As of this moment, no one has bothered to rate me on that professor-rating site. I simultaneously consider myself lucky and feel a little hurt.
P.S. A second-hand addition to the Canadian count: someone else wondered to Better Half whether I was Canadian. We're now into double-digit Canadian count.
While RateMyProfessors is used in the UK, the name doesn't quite work, since at most UK universities, only a small proportion of the faculty is/are professors. The full range of academic ranks varies some from university to university, but typically the entry-level position for an academic on a permanent teaching/research contract is Lecturer, and Professor is the highest rank. In between my university has Senior Lecturer and Reader. But whoever takes the teaching role for a course is the course's tutor. Another role one can take is that of personal tutor, a term which is being replaced at my university by academic advisor, and which at my US undergraduate university was simply called advisor: the role in which one gives guidance (and pastoral care) to a student with respect to their overall academic development, rather than just for a particular course/class/module (whatever you want to call it).

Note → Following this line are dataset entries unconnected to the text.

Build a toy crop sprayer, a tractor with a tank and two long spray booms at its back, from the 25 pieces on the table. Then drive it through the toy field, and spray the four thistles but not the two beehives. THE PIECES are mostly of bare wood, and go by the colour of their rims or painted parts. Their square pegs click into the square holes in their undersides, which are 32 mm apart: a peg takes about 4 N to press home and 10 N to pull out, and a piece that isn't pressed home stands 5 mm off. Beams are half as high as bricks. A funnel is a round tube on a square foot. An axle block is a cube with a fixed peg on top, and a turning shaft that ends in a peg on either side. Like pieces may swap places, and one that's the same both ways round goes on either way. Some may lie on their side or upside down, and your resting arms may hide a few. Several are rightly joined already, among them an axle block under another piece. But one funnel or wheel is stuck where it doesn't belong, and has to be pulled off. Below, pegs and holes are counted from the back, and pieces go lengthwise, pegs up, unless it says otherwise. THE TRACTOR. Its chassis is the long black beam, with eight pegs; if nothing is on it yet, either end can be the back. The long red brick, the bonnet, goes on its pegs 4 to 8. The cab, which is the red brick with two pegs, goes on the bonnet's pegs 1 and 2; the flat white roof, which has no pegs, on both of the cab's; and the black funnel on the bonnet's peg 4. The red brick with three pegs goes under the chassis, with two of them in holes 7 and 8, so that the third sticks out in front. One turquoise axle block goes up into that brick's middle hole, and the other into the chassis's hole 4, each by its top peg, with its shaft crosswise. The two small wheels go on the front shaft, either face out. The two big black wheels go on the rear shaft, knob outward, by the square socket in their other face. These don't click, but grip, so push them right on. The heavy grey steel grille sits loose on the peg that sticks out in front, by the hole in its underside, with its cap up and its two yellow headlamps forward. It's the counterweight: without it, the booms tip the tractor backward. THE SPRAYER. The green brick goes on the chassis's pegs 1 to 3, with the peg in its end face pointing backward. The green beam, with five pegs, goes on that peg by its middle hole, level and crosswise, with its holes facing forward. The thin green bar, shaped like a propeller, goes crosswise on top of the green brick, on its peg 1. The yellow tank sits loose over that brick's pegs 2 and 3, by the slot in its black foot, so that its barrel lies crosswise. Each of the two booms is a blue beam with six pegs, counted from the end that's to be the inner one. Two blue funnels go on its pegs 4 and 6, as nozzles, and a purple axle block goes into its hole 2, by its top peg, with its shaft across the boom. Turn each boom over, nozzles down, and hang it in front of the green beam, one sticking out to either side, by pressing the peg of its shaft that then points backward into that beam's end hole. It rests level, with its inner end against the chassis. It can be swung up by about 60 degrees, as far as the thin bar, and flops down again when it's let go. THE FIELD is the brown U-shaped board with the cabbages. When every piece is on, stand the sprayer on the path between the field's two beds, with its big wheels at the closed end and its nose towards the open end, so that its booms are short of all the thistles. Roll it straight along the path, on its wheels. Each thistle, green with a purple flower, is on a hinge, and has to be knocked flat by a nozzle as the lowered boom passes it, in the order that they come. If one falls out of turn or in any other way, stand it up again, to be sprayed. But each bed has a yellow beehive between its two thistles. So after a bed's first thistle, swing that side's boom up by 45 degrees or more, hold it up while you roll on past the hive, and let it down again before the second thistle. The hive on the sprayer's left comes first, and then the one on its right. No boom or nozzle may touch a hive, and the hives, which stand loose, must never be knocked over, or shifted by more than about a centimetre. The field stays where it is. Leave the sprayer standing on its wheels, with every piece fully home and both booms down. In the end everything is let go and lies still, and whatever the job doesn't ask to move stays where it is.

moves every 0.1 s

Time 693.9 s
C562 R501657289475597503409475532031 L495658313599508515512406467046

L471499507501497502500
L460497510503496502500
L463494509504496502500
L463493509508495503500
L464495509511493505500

In most American universities, the entry level for academics is Assistant Professor, then there's Associate Professor, then full Professor. All of these people are called Professor. So, in the US, I was Professor Lynneguist, but in the UK, I'm just Doctor Lynneguist. In the US, a student might ask another Who's your biology professor? But in the UK, one would ask Who's your tutor for biology?

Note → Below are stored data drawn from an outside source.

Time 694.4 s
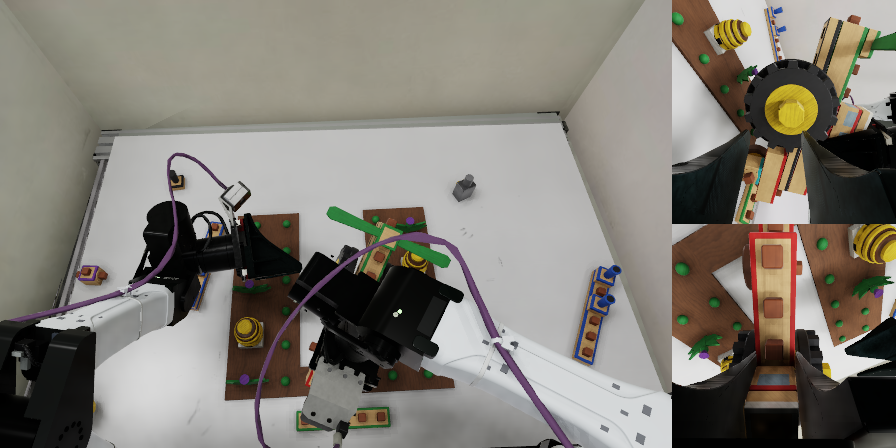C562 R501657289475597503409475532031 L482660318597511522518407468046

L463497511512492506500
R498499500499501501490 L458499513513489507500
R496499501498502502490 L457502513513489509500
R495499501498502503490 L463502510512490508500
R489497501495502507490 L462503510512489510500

In AmE, a tutor is generally understood to provide private tuition. (That sounds ambiguous in AmE, since tuition in America usually refers to (BrE) school/university fees. Tutors provide tutoring or tutelage--not fees!) When I was a (BrE) postgrad/(AmE) grad student, I was a logic tutor for student athletes--meaning I helped them understand the lectures that had gone over their heads. In the UK I am a tutor in that I am the person getting paid and doing most of the talking in the classroom--the one whose lectures might go over the students' heads. The (American) RateMyTutor site is about people who provide private lessons to school children.

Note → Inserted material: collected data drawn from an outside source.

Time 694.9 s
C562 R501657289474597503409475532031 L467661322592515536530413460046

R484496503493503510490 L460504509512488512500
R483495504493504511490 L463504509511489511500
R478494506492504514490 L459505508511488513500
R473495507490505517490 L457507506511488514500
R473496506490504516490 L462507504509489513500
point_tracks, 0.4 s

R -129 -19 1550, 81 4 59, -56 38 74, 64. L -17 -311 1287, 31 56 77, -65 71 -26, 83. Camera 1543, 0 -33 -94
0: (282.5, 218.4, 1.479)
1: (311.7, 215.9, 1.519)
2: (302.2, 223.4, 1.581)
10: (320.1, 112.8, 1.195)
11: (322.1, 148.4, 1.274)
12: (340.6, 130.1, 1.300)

That reminds me of another thing... Lesson in AmE most often refers to the kind of thing that a private tutor might do. One has piano lessons and flying lessons, etc. School teachers make lesson plans, and may refer to the mathematical part of the day as the math(s) lesson, but once the (AmE) students/(BrE) pupils are old enough to have different teachers for different lessons, the lessons tend not to be referred to as lessons in AmE, but instead are called classes. (This ends up being ambiguous, as the class could be the activity or the group of students.) I thus find it strange when my BrE-speaking students refer to my lectures or seminars as lessons (as in: Could you send me the notes from yesterday's lesson? I had to miss it because my housemate was having her poodle dyed and the bath flooded and ruined my bus ticket so I had to stay at home and watch Countdown instead.). It sounds oddly childish to my ear.
As of this moment, no one has bothered to rate me on that professor-rating site. I simultaneously consider myself lucky and feel a little hurt.
P.S. A second-hand addition to the Canadian count: someone else wondered to Better Half whether I was Canadian. We're now into double-digit Canadian count.